The Federal Reserve's $4.3 trillion ticking time bomb

Quantitative easing was a Faustian bargain.

The Federal Reserve has a big problem if it wants to raise rates again. It will have to pay U.S. and foreign banks enormous sums of money instead of U.S. taxpayers.

Not only would the Fed likely draw the ire of Congress, but it could also become a target of the next U.S. president—be it Clinton or Trump. That’s because the gangbuster profits of $90 billion (plus) per year that the Fed remits to the Treasury could easily dwindle to zero. According to several leading economists, it’s also possible that the Fed will become technically insolvent (though it always has the power to print its way out of such a disastrous state).
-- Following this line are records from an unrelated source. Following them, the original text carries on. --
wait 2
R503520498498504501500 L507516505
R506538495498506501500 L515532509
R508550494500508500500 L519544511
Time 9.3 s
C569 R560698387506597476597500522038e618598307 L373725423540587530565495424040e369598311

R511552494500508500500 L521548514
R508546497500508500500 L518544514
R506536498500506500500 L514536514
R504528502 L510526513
Quantitative easing was a Faustian bargain

The putative savior of the financial crisis, quantitative easing, was a Faustian bargain. The Fed got to inject trillions of dollars into the financial sector while simultaneously “sterilizing” the very same money. It did this by incentivizing banks to deposit their digital cash at the Fed, paying above-market interest rates.
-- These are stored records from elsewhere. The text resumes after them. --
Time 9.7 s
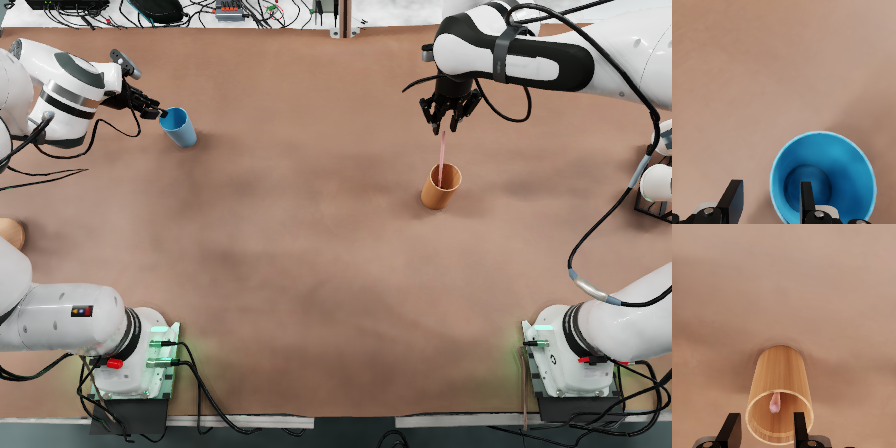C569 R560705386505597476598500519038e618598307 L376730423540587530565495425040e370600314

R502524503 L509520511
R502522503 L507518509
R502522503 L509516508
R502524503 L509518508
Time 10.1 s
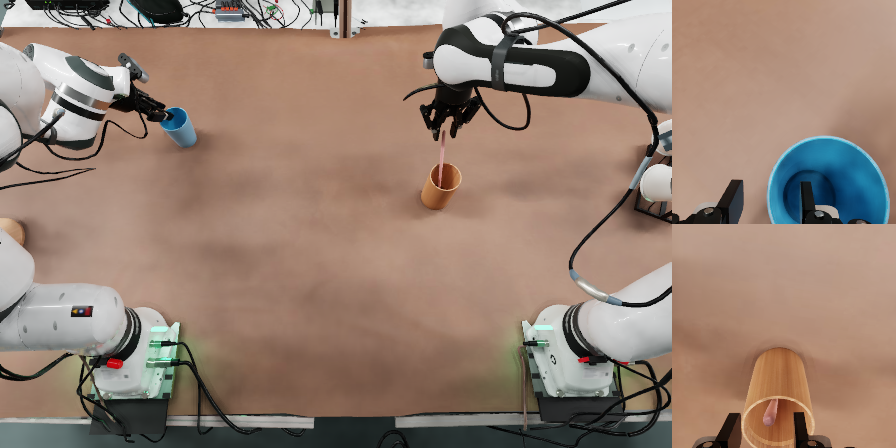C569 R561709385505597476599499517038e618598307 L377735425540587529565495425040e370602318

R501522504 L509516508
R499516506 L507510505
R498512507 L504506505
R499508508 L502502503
Currently, the Fed pays 0.50% annually to banks to keep that money out of the economy. It might not seem like much, but the comparable rate paid by the U.S. Treasury for T-bills is 0.28%. In other words, the Fed pays banks nearly twice as much as the Treasury does.

But the Fed refuses to acknowledge this. Each year, the Fed Chair is required by law to testify twice in front of Congress. Both Ben Bernanke and Janet Yellen have used the word, “comparable,” to assert disingenuously that the Fed is paying an amount of interest similar to what banks could earn in the marketplace. It’s possible to “compare” apples to oranges, but it doesn’t mean they’re similar.
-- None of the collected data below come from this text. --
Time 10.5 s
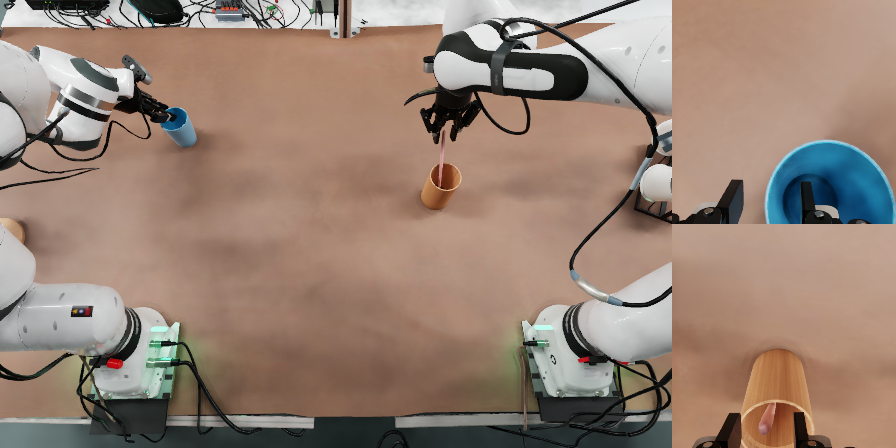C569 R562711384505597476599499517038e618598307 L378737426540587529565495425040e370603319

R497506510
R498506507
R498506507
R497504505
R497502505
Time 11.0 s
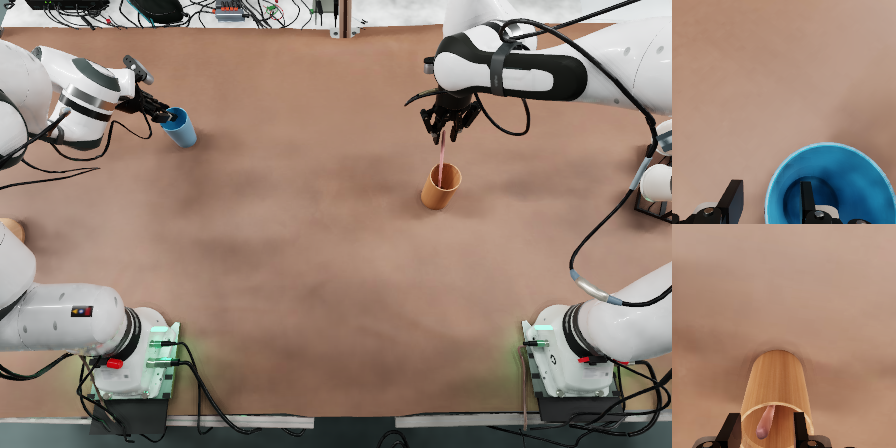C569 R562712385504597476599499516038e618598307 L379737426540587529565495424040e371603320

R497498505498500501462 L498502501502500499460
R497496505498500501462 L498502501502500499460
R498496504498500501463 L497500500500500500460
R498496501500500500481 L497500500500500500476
Currently, the Fed is paying banks about $12 billion per year in interest. If the Fed raises rates two times (by 0.25% each time) and the level of reserves stays the same, that number doubles to $24 billion. If we are to believe San Francisco Fed President John Williams, who targets an eventual 3.0% for short-term rates, then that's $72 billion per year to the banks. This is a huge expenses for the Fed. Subtract from that the $90 billion (plus) per year in operating profits, and the amount of money the Fed pays to the Treasury gets pretty small.

The Fed is poised to take huge capital losses

But it gets worse. The Fed is taking capital losses on its $4.3 trillion bond portfolio, and those losses will eventually accelerate. When the bonds that the Fed holds mature, it realizes losses because it paid above-market prices for most of them to begin with.

The Fed is currently keeping its balance sheet the same size, purchasing new bonds when old ones mature. Should it decide to sell bonds, it would realize huge losses over a short space of time and would likely go into debt with the U.S. Treasury. According to Hall and Reis, it would take the Fed 6 to 10 years to work off the debt and get back in the green.

Bottom line: No matter how you slice it, the Fed payments to Uncle Sam will not only drop off a cliff someday, they could also go negative. That means, the taxpayers would be indirectly on the hook for Federal Reserve operating losses.

The crisis comes when Congress realizes the Fed is paying the government nothing (or next to nothing) while shelling out billions to the banks. Several members of Congress have already been critical of Fed payments to banks, but they’ve largely missed the mark. When the next budget crisis arises without the Fed paying it’s perceived “fair share,” all it would take is a few impassioned speeches to stir the masses and make monetary policy a de facto political animal.

The worst possible outcome would be for a fickle and indecisive Congress to assert its authority over monetary policy. Unfortunately, by waiting seven years to raise rates—and into an economy growing at best modestly—the Fed has backed itself into a corner. The Fed has clearly chosen the banks over the best interests of the taxpayers, and this will eventually come back to bite Chair Yellen.